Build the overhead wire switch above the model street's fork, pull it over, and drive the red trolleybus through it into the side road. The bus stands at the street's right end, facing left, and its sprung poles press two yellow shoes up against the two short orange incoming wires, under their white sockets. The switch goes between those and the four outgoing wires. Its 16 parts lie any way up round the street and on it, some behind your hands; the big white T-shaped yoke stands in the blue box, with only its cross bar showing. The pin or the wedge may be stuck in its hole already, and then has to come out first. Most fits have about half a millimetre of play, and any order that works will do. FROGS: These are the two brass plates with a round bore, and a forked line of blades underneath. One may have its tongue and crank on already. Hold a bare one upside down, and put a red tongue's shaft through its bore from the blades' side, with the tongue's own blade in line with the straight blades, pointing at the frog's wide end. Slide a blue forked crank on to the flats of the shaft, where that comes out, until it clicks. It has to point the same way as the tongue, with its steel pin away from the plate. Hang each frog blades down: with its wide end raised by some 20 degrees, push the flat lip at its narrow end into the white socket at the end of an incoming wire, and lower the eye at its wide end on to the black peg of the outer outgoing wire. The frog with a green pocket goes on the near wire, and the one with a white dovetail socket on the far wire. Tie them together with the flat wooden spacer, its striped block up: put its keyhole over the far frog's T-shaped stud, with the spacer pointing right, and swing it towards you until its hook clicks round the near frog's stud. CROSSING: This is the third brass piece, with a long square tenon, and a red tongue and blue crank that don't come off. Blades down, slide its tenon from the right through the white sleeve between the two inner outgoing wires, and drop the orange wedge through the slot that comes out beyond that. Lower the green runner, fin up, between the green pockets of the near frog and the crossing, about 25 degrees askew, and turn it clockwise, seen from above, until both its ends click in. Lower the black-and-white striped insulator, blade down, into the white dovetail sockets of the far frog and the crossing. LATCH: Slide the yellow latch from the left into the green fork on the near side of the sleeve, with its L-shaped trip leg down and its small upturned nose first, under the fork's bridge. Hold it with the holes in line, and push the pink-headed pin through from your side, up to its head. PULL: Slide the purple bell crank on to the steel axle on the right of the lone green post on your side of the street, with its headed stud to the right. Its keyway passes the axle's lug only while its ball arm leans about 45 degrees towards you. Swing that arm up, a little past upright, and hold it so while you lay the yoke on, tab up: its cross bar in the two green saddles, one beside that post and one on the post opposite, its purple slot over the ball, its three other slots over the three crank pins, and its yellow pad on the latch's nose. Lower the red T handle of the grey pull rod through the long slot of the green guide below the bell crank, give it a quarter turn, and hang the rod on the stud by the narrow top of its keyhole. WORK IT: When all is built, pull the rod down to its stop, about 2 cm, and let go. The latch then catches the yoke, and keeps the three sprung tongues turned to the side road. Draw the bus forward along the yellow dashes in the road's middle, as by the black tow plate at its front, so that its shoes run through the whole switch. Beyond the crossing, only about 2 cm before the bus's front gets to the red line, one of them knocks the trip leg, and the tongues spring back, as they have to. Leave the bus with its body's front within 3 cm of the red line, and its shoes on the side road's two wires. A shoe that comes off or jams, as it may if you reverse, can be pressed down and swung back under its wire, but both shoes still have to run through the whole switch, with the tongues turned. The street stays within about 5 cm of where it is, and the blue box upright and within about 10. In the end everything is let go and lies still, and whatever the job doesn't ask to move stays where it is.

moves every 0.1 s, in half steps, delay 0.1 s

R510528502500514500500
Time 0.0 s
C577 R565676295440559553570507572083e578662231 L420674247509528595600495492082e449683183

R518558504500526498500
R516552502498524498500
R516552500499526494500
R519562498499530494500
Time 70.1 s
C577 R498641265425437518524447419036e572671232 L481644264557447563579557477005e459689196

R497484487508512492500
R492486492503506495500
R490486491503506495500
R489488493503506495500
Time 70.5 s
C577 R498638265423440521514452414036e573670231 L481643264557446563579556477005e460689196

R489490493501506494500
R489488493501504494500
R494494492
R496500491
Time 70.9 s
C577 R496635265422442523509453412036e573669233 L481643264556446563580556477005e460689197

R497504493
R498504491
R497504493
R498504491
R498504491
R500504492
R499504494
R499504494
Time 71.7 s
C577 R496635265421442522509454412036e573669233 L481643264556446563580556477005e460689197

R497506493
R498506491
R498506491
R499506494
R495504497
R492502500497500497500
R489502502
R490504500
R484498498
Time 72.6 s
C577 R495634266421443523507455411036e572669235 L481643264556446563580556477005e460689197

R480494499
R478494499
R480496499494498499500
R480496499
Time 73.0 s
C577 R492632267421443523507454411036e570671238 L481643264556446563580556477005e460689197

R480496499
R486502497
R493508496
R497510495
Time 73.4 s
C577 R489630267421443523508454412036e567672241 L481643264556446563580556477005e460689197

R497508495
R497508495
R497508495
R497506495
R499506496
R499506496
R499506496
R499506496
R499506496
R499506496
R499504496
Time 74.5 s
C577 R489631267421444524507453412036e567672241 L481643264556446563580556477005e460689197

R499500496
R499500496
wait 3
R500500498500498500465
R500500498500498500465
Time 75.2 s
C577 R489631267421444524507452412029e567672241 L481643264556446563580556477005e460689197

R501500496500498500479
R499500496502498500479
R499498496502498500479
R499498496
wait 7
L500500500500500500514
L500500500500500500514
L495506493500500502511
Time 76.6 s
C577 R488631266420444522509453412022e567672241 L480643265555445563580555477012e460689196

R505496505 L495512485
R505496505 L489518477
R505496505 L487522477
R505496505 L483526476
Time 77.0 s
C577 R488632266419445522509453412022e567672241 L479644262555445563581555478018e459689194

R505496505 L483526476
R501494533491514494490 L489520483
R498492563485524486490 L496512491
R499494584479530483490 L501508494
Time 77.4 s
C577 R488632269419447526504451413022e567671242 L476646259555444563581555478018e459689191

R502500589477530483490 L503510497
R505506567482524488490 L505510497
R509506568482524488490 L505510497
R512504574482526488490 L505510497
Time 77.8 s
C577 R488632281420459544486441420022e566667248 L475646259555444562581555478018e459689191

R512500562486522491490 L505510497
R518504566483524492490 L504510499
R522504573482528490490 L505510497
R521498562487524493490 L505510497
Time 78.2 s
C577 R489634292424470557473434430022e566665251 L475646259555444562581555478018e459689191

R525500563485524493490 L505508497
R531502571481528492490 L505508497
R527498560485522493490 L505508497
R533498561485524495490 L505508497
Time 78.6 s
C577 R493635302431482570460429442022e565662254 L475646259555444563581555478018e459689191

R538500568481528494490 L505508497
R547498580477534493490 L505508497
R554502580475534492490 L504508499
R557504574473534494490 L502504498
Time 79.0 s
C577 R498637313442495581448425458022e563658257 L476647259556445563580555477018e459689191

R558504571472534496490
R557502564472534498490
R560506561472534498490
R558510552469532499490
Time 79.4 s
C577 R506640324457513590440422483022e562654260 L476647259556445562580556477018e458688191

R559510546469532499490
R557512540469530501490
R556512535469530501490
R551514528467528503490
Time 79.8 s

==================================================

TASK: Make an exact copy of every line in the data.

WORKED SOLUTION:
Build the overhead wire switch above the model street's fork, pull it over, and drive the red trolleybus through it into the side road. The bus stands at the street's right end, facing left, and its sprung poles press two yellow shoes up against the two short orange incoming wires, under their white sockets. The switch goes between those and the four outgoing wires. Its 16 parts lie any way up round the street and on it, some behind your hands; the big white T-shaped yoke stands in the blue box, with only its cross bar showing. The pin or the wedge may be stuck in its hole already, and then has to come out first. Most fits have about half a millimetre of play, and any order that works will do. FROGS: These are the two brass plates with a round bore, and a forked line of blades underneath. One may have its tongue and crank on already. Hold a bare one upside down, and put a red tongue's shaft through its bore from the blades' side, with the tongue's own blade in line with the straight blades, pointing at the frog's wide end. Slide a blue forked crank on to the flats of the shaft, where that comes out, until it clicks. It has to point the same way as the tongue, with its steel pin away from the plate. Hang each frog blades down: with its wide end raised by some 20 degrees, push the flat lip at its narrow end into the white socket at the end of an incoming wire, and lower the eye at its wide end on to the black peg of the outer outgoing wire. The frog with a green pocket goes on the near wire, and the one with a white dovetail socket on the far wire. Tie them together with the flat wooden spacer, its striped block up: put its keyhole over the far frog's T-shaped stud, with the spacer pointing right, and swing it towards you until its hook clicks round the near frog's stud. CROSSING: This is the third brass piece, with a long square tenon, and a red tongue and blue crank that don't come off. Blades down, slide its tenon from the right through the white sleeve between the two inner outgoing wires, and drop the orange wedge through the slot that comes out beyond that. Lower the green runner, fin up, between the green pockets of the near frog and the crossing, about 25 degrees askew, and turn it clockwise, seen from above, until both its ends click in. Lower the black-and-white striped insulator, blade down, into the white dovetail sockets of the far frog and the crossing. LATCH: Slide the yellow latch from the left into the green fork on the near side of the sleeve, with its L-shaped trip leg down and its small upturned nose first, under the fork's bridge. Hold it with the holes in line, and push the pink-headed pin through from your side, up to its head. PULL: Slide the purple bell crank on to the steel axle on the right of the lone green post on your side of the street, with its headed stud to the right. Its keyway passes the axle's lug only while its ball arm leans about 45 degrees towards you. Swing that arm up, a little past upright, and hold it so while you lay the yoke on, tab up: its cross bar in the two green saddles, one beside that post and one on the post opposite, its purple slot over the ball, its three other slots over the three crank pins, and its yellow pad on the latch's nose. Lower the red T handle of the grey pull rod through the long slot of the green guide below the bell crank, give it a quarter turn, and hang the rod on the stud by the narrow top of its keyhole. WORK IT: When all is built, pull the rod down to its stop, about 2 cm, and let go. The latch then catches the yoke, and keeps the three sprung tongues turned to the side road. Draw the bus forward along the yellow dashes in the road's middle, as by the black tow plate at its front, so that its shoes run through the whole switch. Beyond the crossing, only about 2 cm before the bus's front gets to the red line, one of them knocks the trip leg, and the tongues spring back, as they have to. Leave the bus with its body's front within 3 cm of the red line, and its shoes on the side road's two wires. A shoe that comes off or jams, as it may if you reverse, can be pressed down and swung back under its wire, but both shoes still have to run through the whole switch, with the tongues turned. The street stays within about 5 cm of where it is, and the blue box upright and within about 10. In the end everything is let go and lies still, and whatever the job doesn't ask to move stays where it is.

moves every 0.1 s, in half steps, delay 0.1 s

R510528502500514500500
Time 0.0 s
C577 R565676295440559553570507572083e578662231 L420674247509528595600495492082e449683183

R518558504500526498500
R516552502498524498500
R516552500499526494500
R519562498499530494500
Time 70.1 s
C577 R498641265425437518524447419036e572671232 L481644264557447563579557477005e459689196

R497484487508512492500
R492486492503506495500
R490486491503506495500
R489488493503506495500
Time 70.5 s
C577 R498638265423440521514452414036e573670231 L481643264557446563579556477005e460689196

R489490493501506494500
R489488493501504494500
R494494492
R496500491
Time 70.9 s
C577 R496635265422442523509453412036e573669233 L481643264556446563580556477005e460689197

R497504493
R498504491
R497504493
R498504491
R498504491
R500504492
R499504494
R499504494
Time 71.7 s
C577 R496635265421442522509454412036e573669233 L481643264556446563580556477005e460689197

R497506493
R498506491
R498506491
R499506494
R495504497
R492502500497500497500
R489502502
R490504500
R484498498
Time 72.6 s
C577 R495634266421443523507455411036e572669235 L481643264556446563580556477005e460689197

R480494499
R478494499
R480496499494498499500
R480496499
Time 73.0 s
C577 R492632267421443523507454411036e570671238 L481643264556446563580556477005e460689197

R480496499
R486502497
R493508496
R497510495
Time 73.4 s
C577 R489630267421443523508454412036e567672241 L481643264556446563580556477005e460689197

R497508495
R497508495
R497508495
R497506495
R499506496
R499506496
R499506496
R499506496
R499506496
R499506496
R499504496
Time 74.5 s
C577 R489631267421444524507453412036e567672241 L481643264556446563580556477005e460689197

R499500496
R499500496
wait 3
R500500498500498500465
R500500498500498500465
Time 75.2 s
C577 R489631267421444524507452412029e567672241 L481643264556446563580556477005e460689197

R501500496500498500479
R499500496502498500479
R499498496502498500479
R499498496
wait 7
L500500500500500500514
L500500500500500500514
L495506493500500502511
Time 76.6 s
C577 R488631266420444522509453412022e567672241 L480643265555445563580555477012e460689196

R505496505 L495512485
R505496505 L489518477
R505496505 L487522477
R505496505 L483526476
Time 77.0 s
C577 R488632266419445522509453412022e567672241 L479644262555445563581555478018e459689194

R505496505 L483526476
R501494533491514494490 L489520483
R498492563485524486490 L496512491
R499494584479530483490 L501508494
Time 77.4 s
C577 R488632269419447526504451413022e567671242 L476646259555444563581555478018e459689191

R502500589477530483490 L503510497
R505506567482524488490 L505510497
R509506568482524488490 L505510497
R512504574482526488490 L505510497
Time 77.8 s
C577 R488632281420459544486441420022e566667248 L475646259555444562581555478018e459689191

R512500562486522491490 L505510497
R518504566483524492490 L504510499
R522504573482528490490 L505510497
R521498562487524493490 L505510497
Time 78.2 s
C577 R489634292424470557473434430022e566665251 L475646259555444562581555478018e459689191

R525500563485524493490 L505508497
R531502571481528492490 L505508497
R527498560485522493490 L505508497
R533498561485524495490 L505508497
Time 78.6 s
C577 R493635302431482570460429442022e565662254 L475646259555444563581555478018e459689191

R538500568481528494490 L505508497
R547498580477534493490 L505508497
R554502580475534492490 L504508499
R557504574473534494490 L502504498
Time 79.0 s
C577 R498637313442495581448425458022e563658257 L476647259556445563580555477018e459689191

R558504571472534496490
R557502564472534498490
R560506561472534498490
R558510552469532499490
Time 79.4 s
C577 R506640324457513590440422483022e562654260 L476647259556445562580556477018e458688191

R559510546469532499490
R557512540469530501490
R556512535469530501490
R551514528467528503490
Time 79.8 s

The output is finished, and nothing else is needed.